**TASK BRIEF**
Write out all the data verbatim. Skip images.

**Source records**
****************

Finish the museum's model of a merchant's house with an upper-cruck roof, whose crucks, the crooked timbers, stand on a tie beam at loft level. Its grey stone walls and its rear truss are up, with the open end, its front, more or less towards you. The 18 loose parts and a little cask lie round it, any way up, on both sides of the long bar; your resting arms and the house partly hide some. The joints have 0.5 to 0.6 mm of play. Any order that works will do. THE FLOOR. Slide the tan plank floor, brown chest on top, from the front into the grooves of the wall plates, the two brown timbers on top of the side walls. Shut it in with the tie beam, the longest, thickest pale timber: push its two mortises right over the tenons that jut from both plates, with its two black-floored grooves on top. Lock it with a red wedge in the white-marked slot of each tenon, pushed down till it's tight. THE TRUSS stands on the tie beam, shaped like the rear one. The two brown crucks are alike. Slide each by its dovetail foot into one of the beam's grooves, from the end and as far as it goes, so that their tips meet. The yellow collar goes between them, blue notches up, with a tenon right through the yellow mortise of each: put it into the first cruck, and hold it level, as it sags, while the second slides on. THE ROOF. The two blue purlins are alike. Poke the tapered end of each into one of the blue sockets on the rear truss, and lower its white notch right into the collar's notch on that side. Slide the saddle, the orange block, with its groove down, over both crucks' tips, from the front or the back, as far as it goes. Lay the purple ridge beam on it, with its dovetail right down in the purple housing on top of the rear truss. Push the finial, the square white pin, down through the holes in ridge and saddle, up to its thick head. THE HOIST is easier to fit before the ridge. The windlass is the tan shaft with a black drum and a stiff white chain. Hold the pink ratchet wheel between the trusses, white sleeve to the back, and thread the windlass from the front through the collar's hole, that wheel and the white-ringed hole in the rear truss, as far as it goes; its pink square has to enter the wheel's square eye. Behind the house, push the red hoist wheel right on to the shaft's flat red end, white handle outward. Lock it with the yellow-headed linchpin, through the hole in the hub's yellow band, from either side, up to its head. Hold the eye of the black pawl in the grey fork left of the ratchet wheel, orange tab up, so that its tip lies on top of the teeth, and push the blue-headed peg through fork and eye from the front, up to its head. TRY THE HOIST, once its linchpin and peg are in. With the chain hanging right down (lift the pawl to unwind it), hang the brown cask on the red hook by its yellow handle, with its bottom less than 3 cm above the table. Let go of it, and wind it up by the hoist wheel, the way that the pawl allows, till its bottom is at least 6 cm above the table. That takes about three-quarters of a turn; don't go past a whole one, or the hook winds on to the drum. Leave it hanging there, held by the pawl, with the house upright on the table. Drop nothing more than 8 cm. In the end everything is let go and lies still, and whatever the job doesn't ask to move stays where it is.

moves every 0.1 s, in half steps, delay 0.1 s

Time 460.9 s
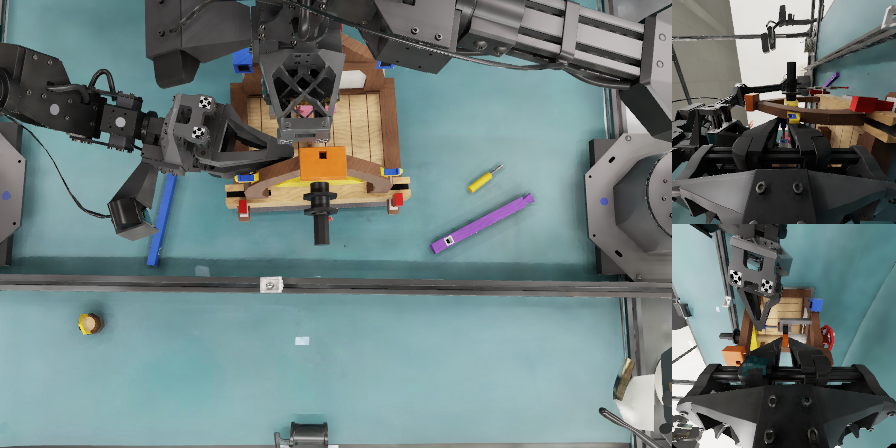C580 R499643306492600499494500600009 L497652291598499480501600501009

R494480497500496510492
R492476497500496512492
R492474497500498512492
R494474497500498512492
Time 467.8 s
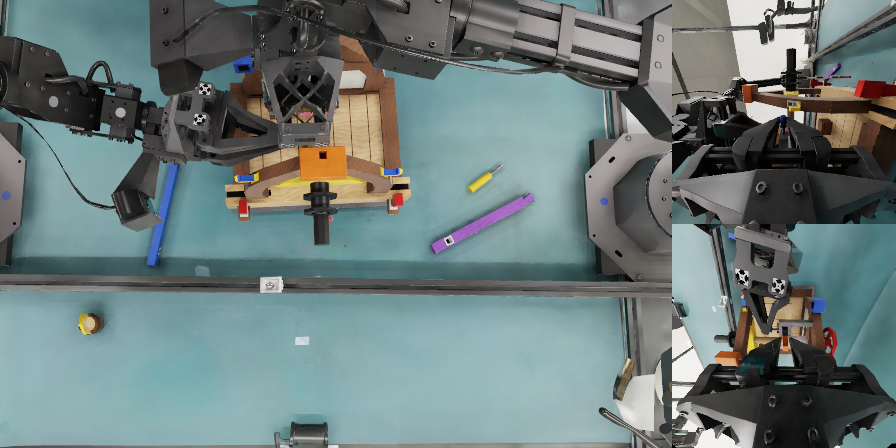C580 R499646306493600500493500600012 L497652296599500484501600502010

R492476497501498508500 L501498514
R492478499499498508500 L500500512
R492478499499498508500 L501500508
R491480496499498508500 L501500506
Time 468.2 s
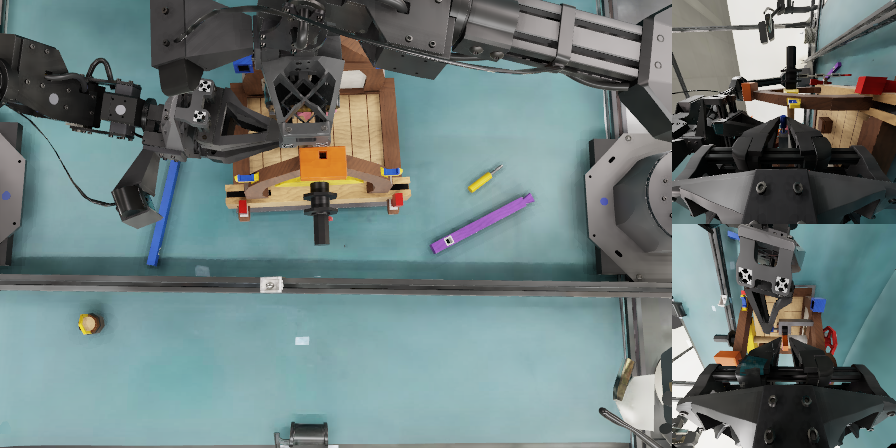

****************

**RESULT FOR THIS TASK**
Finish the museum's model of a merchant's house with an upper-cruck roof, whose crucks, the crooked timbers, stand on a tie beam at loft level. Its grey stone walls and its rear truss are up, with the open end, its front, more or less towards you. The 18 loose parts and a little cask lie round it, any way up, on both sides of the long bar; your resting arms and the house partly hide some. The joints have 0.5 to 0.6 mm of play. Any order that works will do. THE FLOOR. Slide the tan plank floor, brown chest on top, from the front into the grooves of the wall plates, the two brown timbers on top of the side walls. Shut it in with the tie beam, the longest, thickest pale timber: push its two mortises right over the tenons that jut from both plates, with its two black-floored grooves on top. Lock it with a red wedge in the white-marked slot of each tenon, pushed down till it's tight. THE TRUSS stands on the tie beam, shaped like the rear one. The two brown crucks are alike. Slide each by its dovetail foot into one of the beam's grooves, from the end and as far as it goes, so that their tips meet. The yellow collar goes between them, blue notches up, with a tenon right through the yellow mortise of each: put it into the first cruck, and hold it level, as it sags, while the second slides on. THE ROOF. The two blue purlins are alike. Poke the tapered end of each into one of the blue sockets on the rear truss, and lower its white notch right into the collar's notch on that side. Slide the saddle, the orange block, with its groove down, over both crucks' tips, from the front or the back, as far as it goes. Lay the purple ridge beam on it, with its dovetail right down in the purple housing on top of the rear truss. Push the finial, the square white pin, down through the holes in ridge and saddle, up to its thick head. THE HOIST is easier to fit before the ridge. The windlass is the tan shaft with a black drum and a stiff white chain. Hold the pink ratchet wheel between the trusses, white sleeve to the back, and thread the windlass from the front through the collar's hole, that wheel and the white-ringed hole in the rear truss, as far as it goes; its pink square has to enter the wheel's square eye. Behind the house, push the red hoist wheel right on to the shaft's flat red end, white handle outward. Lock it with the yellow-headed linchpin, through the hole in the hub's yellow band, from either side, up to its head. Hold the eye of the black pawl in the grey fork left of the ratchet wheel, orange tab up, so that its tip lies on top of the teeth, and push the blue-headed peg through fork and eye from the front, up to its head. TRY THE HOIST, once its linchpin and peg are in. With the chain hanging right down (lift the pawl to unwind it), hang the brown cask on the red hook by its yellow handle, with its bottom less than 3 cm above the table. Let go of it, and wind it up by the hoist wheel, the way that the pawl allows, till its bottom is at least 6 cm above the table. That takes about three-quarters of a turn; don't go past a whole one, or the hook winds on to the drum. Leave it hanging there, held by the pawl, with the house upright on the table. Drop nothing more than 8 cm. In the end everything is let go and lies still, and whatever the job doesn't ask to move stays where it is.

moves every 0.1 s, in half steps, delay 0.1 s

Time 460.9 s
C580 R499643306492600499494500600009 L497652291598499480501600501009

R494480497500496510492
R492476497500496512492
R492474497500498512492
R494474497500498512492
Time 467.8 s
C580 R499646306493600500493500600012 L497652296599500484501600502010

R492476497501498508500 L501498514
R492478499499498508500 L500500512
R492478499499498508500 L501500508
R491480496499498508500 L501500506
Time 468.2 s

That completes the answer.